A SUPPORTER of the medical profession may be found in Kate Field, of Washington. She says: There are plenty of defects in medical art, and plenty of shortcomings. If an all-wise Creator could not make a human frame perfect enough to keep in order through all the hardships we put it through, it seems pretty audacious to demand of the poor human being who puts us in repair from time to time, that he should make his work permanently effectual. Of one thing, too, we may be certain. No profession is followed so largely for the love of it by all classes of its members as medicine; and again, that no other skill and learning is so often exercised without the faintest hope of reward as the experienced judgment of the average physician. If doctors were really the hypocritical experimenters that humorists in robust health seem to think them, they should yet command our respect for their professional enthusiasm and their philanthropy.

THE INFLUENCE OF PREGNANCY ON EPILEPSY.-A very exhaustive article by Dr. Guder on this subject is carried through two numbers of the Medicinishchirurgisches Centralbl. The author has made extended research into the data bearing on this question. This, taken conjointly with his own personal experience of such cases, enables him to draw the following conclusions: That epileptic attacks were, as a rule, absent during pregnancy, but that they were always sure to make their appearance during and after the puerperal period; that there was the fact of the off-spring of such women being predisposed to epileptic or eclamptic attacks, to be taken into consideration. For his part the author was disposed to persuade, as far as possible, epileptics from marriage and that if pregnancy did occur he was in favor of artificial abortion. He thought that an effective means of stamping out, or at any rate of preventing children being born with a predisposition to epilepsy, would be the sterilization of epileptics by castration or ligation of the tubes. As to the predisposition of epileptics to eclampsia there was still a great difference of opinion among observers in this direction. Nerlinger thought that for one thing a differential diagnosis of an attack, occurring during the puerperal state in an epileptic, was difficult to make, as to whether it was an epileptic or eclamptic seizure, and that as to the question of predisposition of epileptics to eclampsia the matter was by no means settled. And also that in young children predisposed by neurotic inheritance to epilepsy it would be a difficult matter to say whether the first attack was epilepsy or eclampsia. Fere thought that there was a close association, in predisposed neurotics, between epilepsy and eclampsia.--Journal of Nervous and Mental Diseases.

RECENT CHEMICAL EXAMINATION OF SWEAT.-The secretion of the sudoriferous glands of both man and lower animals has been the subject of critical examination by Gaube. He finds that the sweat of man differs from that of

the cow, horse, cat, dog and hog, by being acid in reaction, instead of alkaline, but fails to mention the nature of the acid. Gaube also finds digestive ferments in the perspiration of both man and the lower animals. He has separated a pepsin, an amylase and an emulsion. He terms these diastasic ferments "hidrozymases" and states that the sweat of man contains a larger proportion than the secretion of other animals examined. In the light of the recent investigations of ferments, it is not startling to discover them in any of the secretions. -Medical Fortnightly.

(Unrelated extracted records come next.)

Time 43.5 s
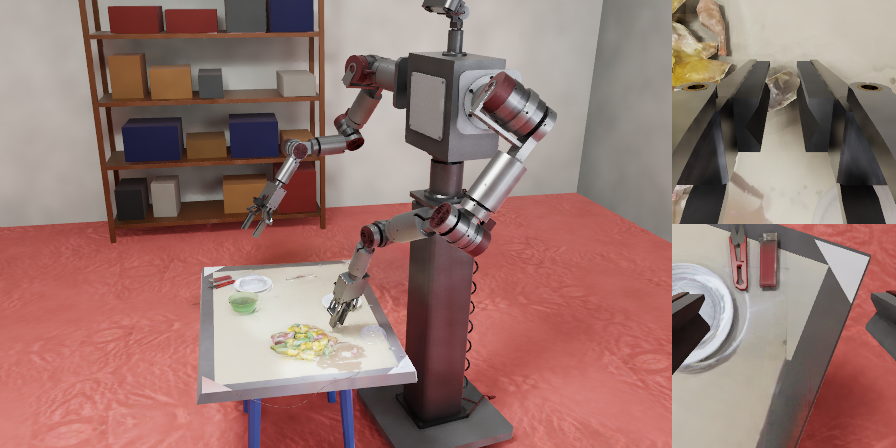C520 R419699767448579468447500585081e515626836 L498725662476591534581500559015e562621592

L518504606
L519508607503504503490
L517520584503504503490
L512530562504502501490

ORBITAL HÆMORRHAGE IN YOUNG CHILDREN.-These hæmorrhages occurred beneath the periosteum, in the course of infantile scurvy, a disease generally known as scurvy rickets. The subjects were hand-reared infants, generally between six and eighteen months of age, who had been brought up mostly on "infant foods." After a period of ill-health, spontaneous hæmorrhage came on beneath the periosteum in various parts of the body, sometimes, but not always, during the course of an attack of rickets. In the orbit the hæmorrhage occurred in two forms, either as a line of blood staining at the orbital margin, or as a large effusion producing displacement of the eye and distention of the upper lid; the form which the hæmorrhage assumed was due to the anatomical disposition of parts in the orbit. The hæmorrhage subsided rapidly at first, but did not disappear entirely; the eye was left prominent for many months. The treatment was essentially that of scurvy; in addition to the ordinary food, juice of fresh meat, a little fruit or vegetable, cod-liver oil, or cream should be given. The slighter cases recovered rapidly; the more serious ones were slow in progress and often fatal.-British Medical Journal.

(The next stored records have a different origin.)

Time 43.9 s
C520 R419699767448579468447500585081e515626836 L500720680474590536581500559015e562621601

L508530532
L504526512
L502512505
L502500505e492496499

MITRAL STENOSIS IN CHILDREN.-Dr. Octavius Sturges in a lecture (Lancet) spoke as follows: Mitral stenosis in children, then, which is almost always rheumatic, is not at first disabling. I doubt the wisdom of making patients of these young subjects solely for the reason that their hearts are thus changed. The need for early treatment will depend very much on the recurrence or not of rheumatic attacks, and the worst event to be feared in the course of them is pericardial adhesion. Children who keep free from such attacks will go on for a long time without heart trouble. Other children less fortunate will have frequent recurrence of what is really acute rheumatism, though of short duration, with only slight pyrexia and transient joint pains. With these latter the heart deterioration in the way of dilatation is apt to be very rapid, and is indicated by dyspnea, palpitation, and presently edema. And there are two physical signs which as these cases progress indicate what the end is to be. One, and the earlier, is the detection from time to time, with the successive rheumatic attacks, of renewed pericardial friction; the other, and the later, which becomes the more obvious after the rubbing has finally ceased, is rapid enlargement of the heart area, both across and lengthways. Of the origin of this change it does not become us to speak positively in the patient's lifetime. But we know for certain, and can show you in our museum, that the common cause is adherent pericardium.-Saint Louis Medical and Surgical Journal.

KATZENJAMMER.-Resorcin is said to act admirably in cases of nausea and depression following a carouse. It is given in the dose of from five to ten grains in plenty of water flavored with syrup of orange peel, and may be repeated once or twice at intervals of half an hour. A single dose of ten grains is, however, said to be usually sufficient.

CATHETERIZATION OF THE FEMALE BLADDER.-Professor Parvin advocates the use of the ordinary male catheter, instead of the female, as by its greater length the bladder can be emptied without soiling the clothes or necessitating any exposure of the patient. It is passed into the bladder just as easily as the other kind.-College and Clinical Record.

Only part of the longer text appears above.